В проходе между койками, застеленными шкурами, топтался ребёнок, забрёл сюда из комнаты семейных. Лидас узнал в нём сына Торвина, раба-конюха из царской конюшни.
Мальчишка всю зиму болел, только-только на ноги начал подниматься, ему уже почти два года, а на вид не скажешь. Но смышлёный не по возрасту. Он и сейчас, привлечённый их голосами, прошлёпал босиком по земляному холодному полу, стоял, держась обеими руками за край койки. Глаза огромные, изумлённые, даже рот открыл, так ему интересно.
Лидас поднялся, подхватил мальчика одной правой рукой, заговорил с ним на аранском довольно бегло.
А Кэйдар опустил подбородок на стиснутый кулак, задумался, краем уха слышал ещё голос Лидаса из соседней комнаты:
— Дарима, твой Таргат у нас объявился! Пол ледяной, смотри, простудится ещё…
А твой Тавиний сейчас так далеко, в другом мире остался. Как он там, твой мальчик? Твой самый лучший на свете мальчик. Подрос уже, наверное, тебя не узнает при встрече. Интересно, кто сейчас за ним присматривает? Ирида-то, наверняка, со своей вольной из Каракаса подальше подалась. Или ей всё же позволили забрать его с собой? Да и куда она отправится без него? Рядом будет так и так.
А она была ему лучшей нянькой… родная мать. Кто бы мог подумать?

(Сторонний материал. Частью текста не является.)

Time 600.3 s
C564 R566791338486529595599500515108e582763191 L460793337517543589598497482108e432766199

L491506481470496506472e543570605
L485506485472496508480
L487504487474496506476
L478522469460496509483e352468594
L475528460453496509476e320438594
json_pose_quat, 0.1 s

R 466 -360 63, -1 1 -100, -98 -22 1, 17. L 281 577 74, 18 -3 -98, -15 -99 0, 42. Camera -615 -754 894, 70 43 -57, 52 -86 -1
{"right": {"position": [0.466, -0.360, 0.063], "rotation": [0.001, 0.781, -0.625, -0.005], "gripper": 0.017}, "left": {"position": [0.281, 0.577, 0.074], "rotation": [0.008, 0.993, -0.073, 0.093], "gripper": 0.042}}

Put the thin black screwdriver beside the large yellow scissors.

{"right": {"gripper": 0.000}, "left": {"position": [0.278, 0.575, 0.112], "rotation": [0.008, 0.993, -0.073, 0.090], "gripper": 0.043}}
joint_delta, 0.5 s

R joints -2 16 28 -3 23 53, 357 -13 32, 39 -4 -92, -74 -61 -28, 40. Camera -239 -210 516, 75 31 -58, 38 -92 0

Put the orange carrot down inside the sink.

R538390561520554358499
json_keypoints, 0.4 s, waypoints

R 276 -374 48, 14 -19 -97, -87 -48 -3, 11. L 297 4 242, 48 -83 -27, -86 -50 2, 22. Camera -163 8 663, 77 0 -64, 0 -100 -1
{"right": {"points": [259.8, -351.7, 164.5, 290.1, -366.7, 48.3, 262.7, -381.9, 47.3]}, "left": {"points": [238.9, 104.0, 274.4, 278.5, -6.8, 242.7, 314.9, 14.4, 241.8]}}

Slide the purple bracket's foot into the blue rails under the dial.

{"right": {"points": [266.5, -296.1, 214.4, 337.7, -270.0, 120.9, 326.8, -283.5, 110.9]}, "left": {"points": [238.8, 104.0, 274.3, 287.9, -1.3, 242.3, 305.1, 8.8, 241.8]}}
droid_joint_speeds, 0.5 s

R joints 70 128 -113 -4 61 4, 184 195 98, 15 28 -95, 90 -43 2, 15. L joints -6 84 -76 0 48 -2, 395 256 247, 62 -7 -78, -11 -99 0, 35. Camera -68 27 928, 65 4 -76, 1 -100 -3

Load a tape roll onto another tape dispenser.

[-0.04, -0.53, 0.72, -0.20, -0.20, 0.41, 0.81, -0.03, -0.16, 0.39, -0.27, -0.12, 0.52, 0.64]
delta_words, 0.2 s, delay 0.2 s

Это после того, как сильно она его ненавидела. Нет, она не уйдёт без него. Ты же и сам так думал. Надеялся на это. И всё равно почему-то составил документ. Что это было? Прощальный подарок? Последняя попытка загладить свою вину за прежнюю грубость? А может, ты просто хотел проверить её саму? Уйдёт — или останется? Что сильнее в ней, любовь к ребёнку или желание быть подальше от тебя?
Мы не всегда даже сами себе можем объяснить свои некоторые поступки. Наверняка, и этот был одним из таких.
А Лидас хорошо тут обжился, всех по именам знает, среди рабов, как рыба в воде, и не скажешь, что царевичем рос. Откуда в нём это? И на аранском не хуже любого арана.